Bach: Orchestral Suite No. 2 in B minor BWV 10

An opportunity arose for Bach when in 1729 the Collegium Musicum of Leipzig found itself in need of a new director. This organization, which was one of the earliest ensembles to produce and perform public concerts in the modern sense, had been founded in 1701 by Bach’s friend (and godfather to his second son) Georg Philipp Telemann.

Led by Bach the Collegium Musicum performed a weekly two-hour concert at the largest and most prestigious coffee-house in Leipzig, owned and operated by Gottfried Zimmermann

Bach held the directorship of this Collegium through 1737, and again from 1739 through 1741.

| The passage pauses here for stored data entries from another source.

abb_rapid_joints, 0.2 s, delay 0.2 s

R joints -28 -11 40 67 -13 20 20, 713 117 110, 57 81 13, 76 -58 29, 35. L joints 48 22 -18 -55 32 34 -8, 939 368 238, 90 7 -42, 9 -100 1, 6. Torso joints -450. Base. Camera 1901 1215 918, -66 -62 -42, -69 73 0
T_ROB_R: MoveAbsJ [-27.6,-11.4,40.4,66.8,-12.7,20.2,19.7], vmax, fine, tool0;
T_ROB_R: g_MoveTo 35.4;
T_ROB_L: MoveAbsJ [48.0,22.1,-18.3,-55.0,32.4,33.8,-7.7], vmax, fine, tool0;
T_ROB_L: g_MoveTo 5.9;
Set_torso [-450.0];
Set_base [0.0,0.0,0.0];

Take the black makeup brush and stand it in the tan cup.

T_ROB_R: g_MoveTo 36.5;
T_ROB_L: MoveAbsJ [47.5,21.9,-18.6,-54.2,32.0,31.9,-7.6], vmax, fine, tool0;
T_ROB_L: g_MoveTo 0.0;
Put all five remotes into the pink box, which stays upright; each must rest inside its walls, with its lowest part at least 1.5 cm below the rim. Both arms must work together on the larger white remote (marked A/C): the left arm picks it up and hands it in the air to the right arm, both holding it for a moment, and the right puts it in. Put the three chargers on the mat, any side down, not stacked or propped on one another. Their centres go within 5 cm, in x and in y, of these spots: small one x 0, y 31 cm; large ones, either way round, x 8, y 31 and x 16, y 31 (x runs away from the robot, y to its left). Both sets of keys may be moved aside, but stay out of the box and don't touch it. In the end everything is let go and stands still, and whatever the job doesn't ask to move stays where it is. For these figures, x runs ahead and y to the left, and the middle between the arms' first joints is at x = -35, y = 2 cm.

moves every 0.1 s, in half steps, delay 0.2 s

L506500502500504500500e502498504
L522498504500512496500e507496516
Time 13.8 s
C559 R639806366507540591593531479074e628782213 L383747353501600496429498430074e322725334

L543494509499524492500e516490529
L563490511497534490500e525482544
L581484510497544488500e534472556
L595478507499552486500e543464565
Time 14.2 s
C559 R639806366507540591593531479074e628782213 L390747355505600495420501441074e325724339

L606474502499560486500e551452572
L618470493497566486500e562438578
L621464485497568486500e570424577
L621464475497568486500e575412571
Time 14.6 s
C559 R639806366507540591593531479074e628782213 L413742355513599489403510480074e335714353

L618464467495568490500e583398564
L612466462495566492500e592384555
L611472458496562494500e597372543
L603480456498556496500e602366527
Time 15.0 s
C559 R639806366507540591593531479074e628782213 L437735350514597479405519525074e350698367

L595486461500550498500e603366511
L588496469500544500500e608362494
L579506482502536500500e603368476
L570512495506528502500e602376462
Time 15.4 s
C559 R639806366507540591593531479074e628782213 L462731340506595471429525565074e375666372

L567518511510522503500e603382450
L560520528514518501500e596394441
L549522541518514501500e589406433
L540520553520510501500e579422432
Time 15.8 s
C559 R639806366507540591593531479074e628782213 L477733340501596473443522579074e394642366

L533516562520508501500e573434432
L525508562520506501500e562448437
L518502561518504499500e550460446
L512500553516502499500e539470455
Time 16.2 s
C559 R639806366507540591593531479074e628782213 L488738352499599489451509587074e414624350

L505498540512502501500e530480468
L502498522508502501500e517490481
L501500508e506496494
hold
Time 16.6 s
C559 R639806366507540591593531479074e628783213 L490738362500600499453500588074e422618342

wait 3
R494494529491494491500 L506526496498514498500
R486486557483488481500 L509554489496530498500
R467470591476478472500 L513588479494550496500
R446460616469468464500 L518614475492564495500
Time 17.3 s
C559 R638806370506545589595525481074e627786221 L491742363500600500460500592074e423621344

For these concerts he had to compose or obtain, and rehearse and perform, a vast quantity of music. His 10-year tenure as director of the Collegium meant producing an estimated 500 concerts. A major orchestral genre of the time was the overture with appended suite of dances (Telemann is reckoned to have composed many hundreds). There are four which survive from Bach’s hand. Three of them, the one in C major, and both of those in D major, were probably composed in the 1710’s and revived for the Collegium concerts. The overture in B minor for flute and strings is more likely to have been composed anew for the Collegium and the only surviving parts date from the late 1730’s. As in other examples of this genre, the opening movement is the largest in scale, alternating between a slower section of majestic character and a quicker, fugal section. It is then followed by a series of dance-movements: a Gavotte (even though it is labeled “Rondeau”), a Sarabande, a pair of Bourrées, a Polonaise with a variation, and a Menuet. To round it off a movement that superficially resembles a fast Gavotte, but which Bach calls “Badinerie.”